THE NARUSE SEISHI BARGAIN.

Satsuma with a story: special pieces from private collectors.

THE NARUSE SEISHI BARGAIN.

A British collector sent us these pictures of a pair of beautiful vases that he managed to get hold of at a local auction a few years ago. Each of the vases have two large panels with intriguing depictions. The paintwork is of an unprecedented high level, which is especially noticeable when you look closely at the details. Each panel is a work of art of its own, as can be seen here on the depiction of fishermen showing their catch to a nobel family sitting under a canopy along the riverside. 

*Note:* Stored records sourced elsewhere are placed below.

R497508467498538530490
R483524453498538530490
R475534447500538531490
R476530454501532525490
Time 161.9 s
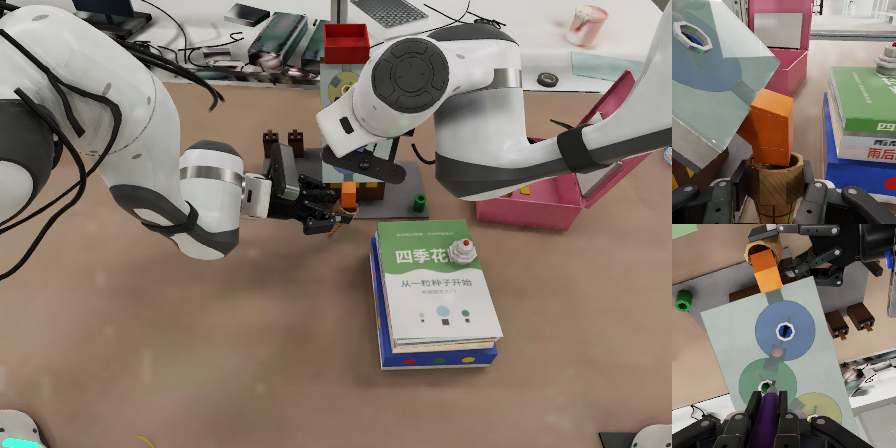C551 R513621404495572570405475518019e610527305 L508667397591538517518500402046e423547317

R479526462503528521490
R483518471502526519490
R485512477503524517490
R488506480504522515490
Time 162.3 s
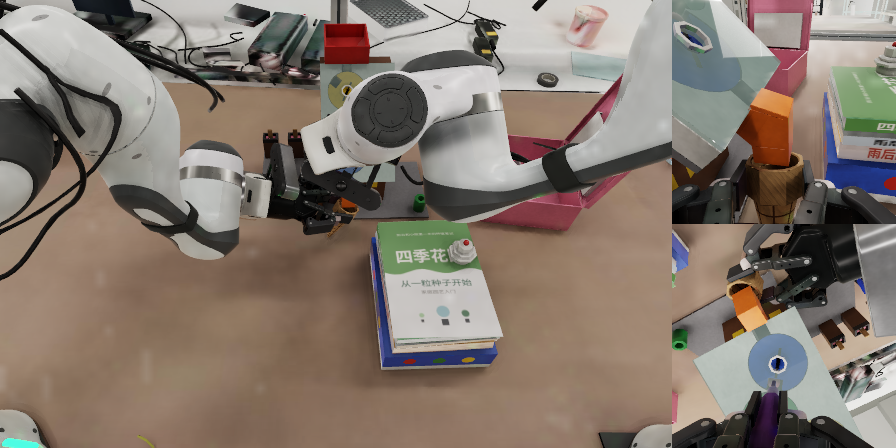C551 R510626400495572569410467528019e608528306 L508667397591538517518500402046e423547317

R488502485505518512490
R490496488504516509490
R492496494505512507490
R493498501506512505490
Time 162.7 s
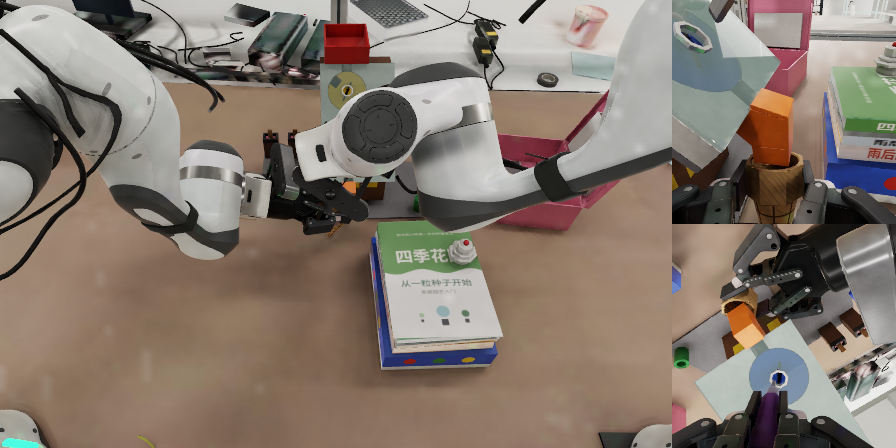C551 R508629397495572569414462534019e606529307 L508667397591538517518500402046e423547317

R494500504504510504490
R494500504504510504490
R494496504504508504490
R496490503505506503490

Not only the paintings on the panels, but also the spaces between the panels stand out because of the grace and balance with which smaller and larger dots have been thickened in a single shade of white.  Applying equal dots to a balanced whole is very difficult in itself. Here, however, the dots vary in size, but in such a refined way that it forms a lively yet balanced whole. You cannot design such a pattern in advance, it has to be done with great craftsmanship, dot by dot, always keeping an eye on the whole.  The fact that a great craftsman has been at work here can of course also be seen in the brushwork on the panels. The faces are full of expression, the performance is lifelike but retains the individual touch of the artist. The gold that has been applied thickly all over the painting has a function, in a richly beautiful interplay with the drawing and the other colours. 

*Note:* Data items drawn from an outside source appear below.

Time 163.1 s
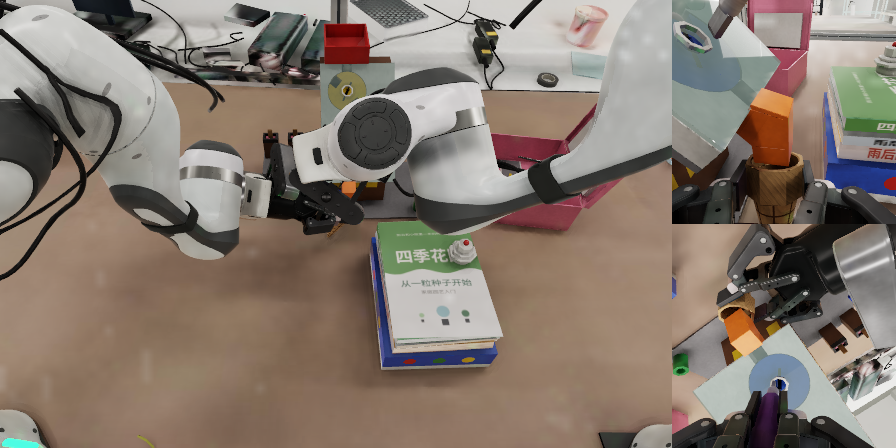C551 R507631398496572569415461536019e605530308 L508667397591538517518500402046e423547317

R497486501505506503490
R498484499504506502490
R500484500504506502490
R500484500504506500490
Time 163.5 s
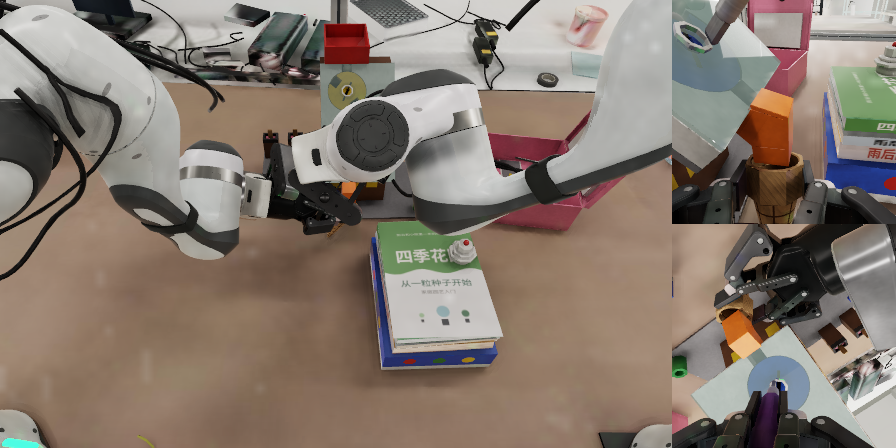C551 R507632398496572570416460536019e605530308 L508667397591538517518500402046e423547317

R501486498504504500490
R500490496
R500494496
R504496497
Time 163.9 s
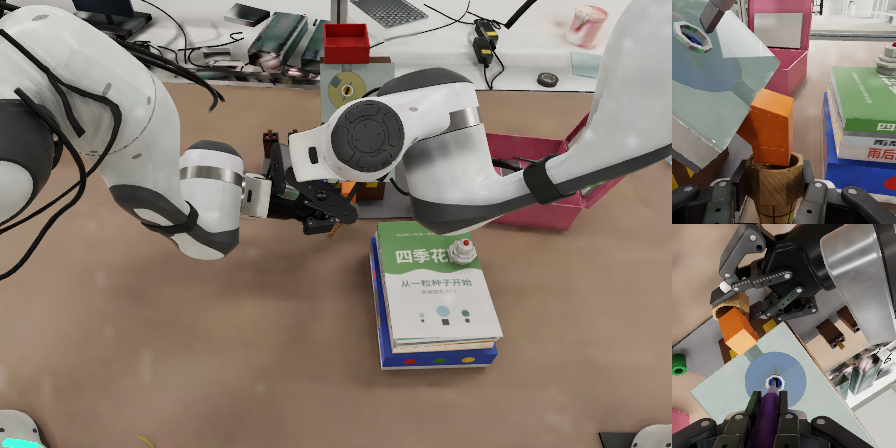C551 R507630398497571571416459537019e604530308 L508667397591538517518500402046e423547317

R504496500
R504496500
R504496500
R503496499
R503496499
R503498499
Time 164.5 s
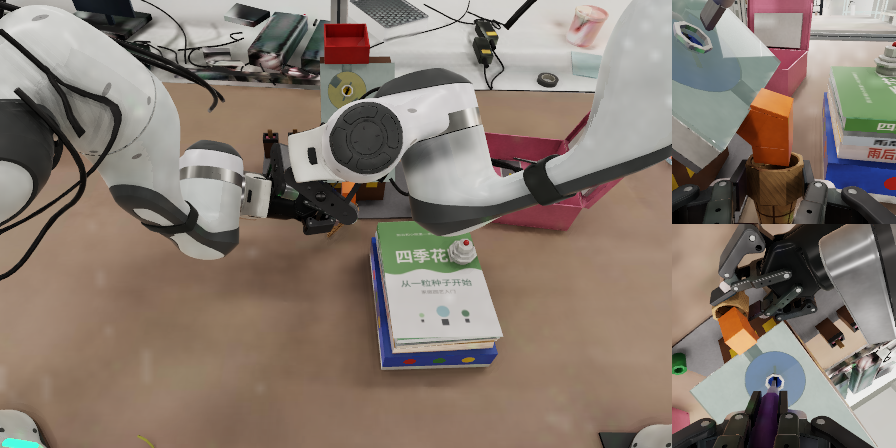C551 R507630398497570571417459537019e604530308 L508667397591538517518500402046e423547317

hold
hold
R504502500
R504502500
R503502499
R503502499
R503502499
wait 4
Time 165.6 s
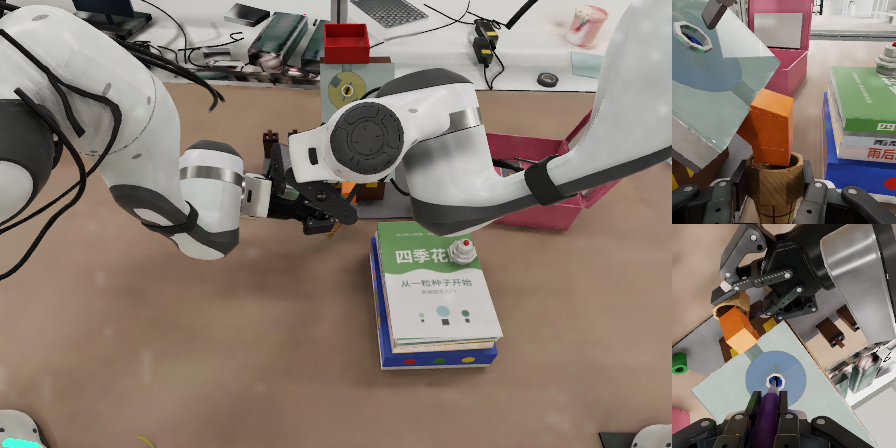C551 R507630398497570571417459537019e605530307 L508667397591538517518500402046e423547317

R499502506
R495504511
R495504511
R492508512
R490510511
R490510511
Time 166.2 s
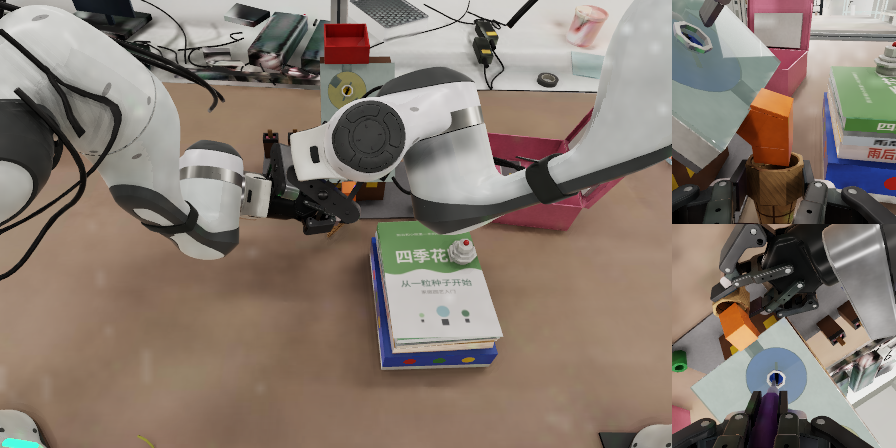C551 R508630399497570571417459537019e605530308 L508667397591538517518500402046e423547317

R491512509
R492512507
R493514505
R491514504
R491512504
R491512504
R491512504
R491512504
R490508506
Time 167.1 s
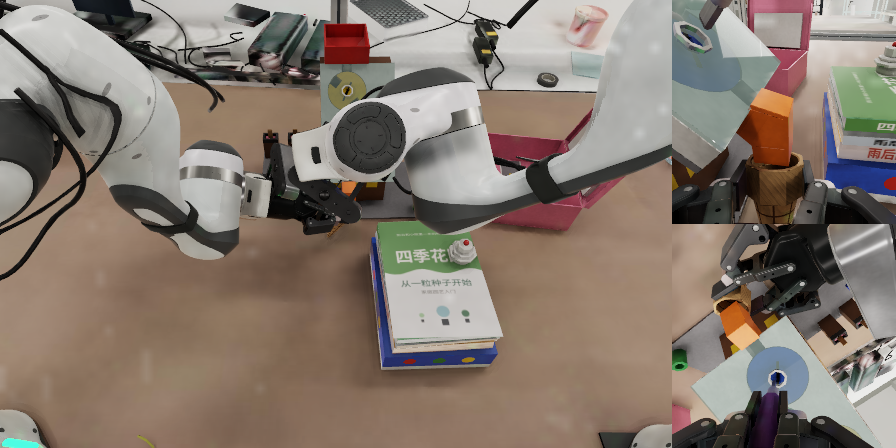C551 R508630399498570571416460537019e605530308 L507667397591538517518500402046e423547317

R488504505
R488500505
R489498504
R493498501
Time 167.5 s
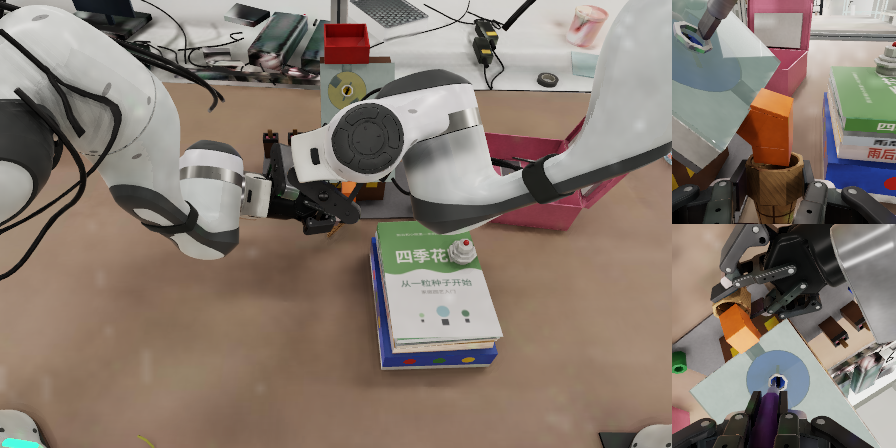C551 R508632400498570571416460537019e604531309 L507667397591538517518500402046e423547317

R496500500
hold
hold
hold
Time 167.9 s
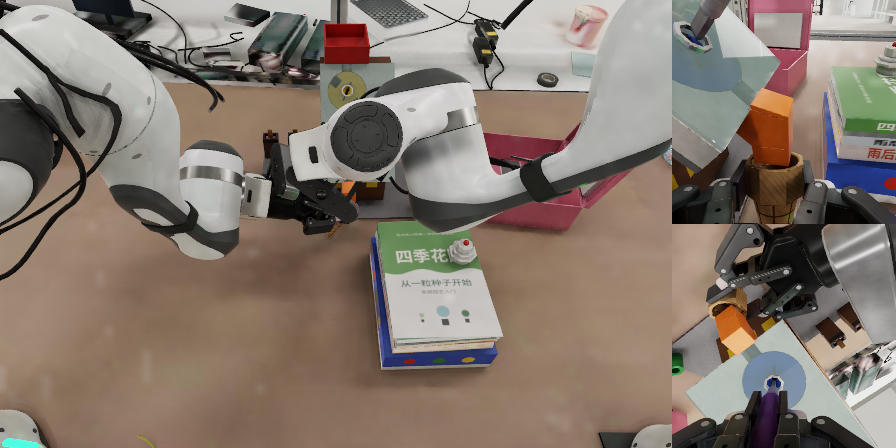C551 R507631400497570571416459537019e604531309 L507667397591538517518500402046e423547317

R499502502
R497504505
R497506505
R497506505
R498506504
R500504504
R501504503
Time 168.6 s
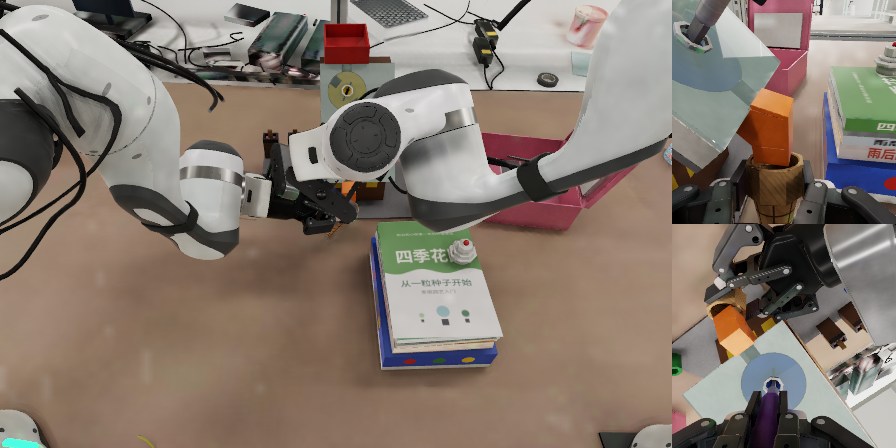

One of the panels contains a text that is somewhat cryptic for a Westerner. The text 葷酒禁九山門, can literally be translated as "garlic sake forbidden nine mountains gate". It refers to Zen Budhism, where the "nine mountains gate" is a way of meditation to achieve enlightenment.The combination Garlic-Sake-Prohibition is even more enigmatic, but, as can be read in Tantra in Pacticec by David White (Princeton Universitypress, 2000) : "In Japanese history, kekkai has generally denoted the divisions between monastic and lay territory. There are signposts known as kekkai stones that stand at the entrance to some temple buildings (especially ones set aside for assiduous contemplative practice), which frequently contain the engraved admonition that women, alcohol, and garlic are not permitted beyond the sign". 

After reading this quote, it becomes immediately clear what is depicted on the panel: a kekkai stone near a temple complex, where one of the monks seems to point out to a number of others the warning written on it. Understanding what you see makes it possible to enjoy the beauty even more.

It is always a surprise to face such a highly qualified work. Even more surprising was it to see the signature under the vases. It has faded a bit, but it says clearly 陶博 園, what is Tohaku-En, the workshop of Naruse Seishi, who is considered one of the greatest Satsuma artists (see also "Prominent makers 3").   His work or that from his workshop is rare and difficult to find outside the museums.  It is difficult to say whether it was painted by Naruse Seishi himself, or by one of the highly qualified artists who worked for him, he did not always sign with his name.  But the quality of these vases is sublime,so it is very likely. And maybe the biggest surpise was it to hear that the current owner only had to pay £ 28 for this beautiful pair of vases, 50 cm high and made by one of the best Satsuma artists from the Meiji period.  It’s  good news for all collectors: apparently it is still possible to get the very best Satsuma for very little money.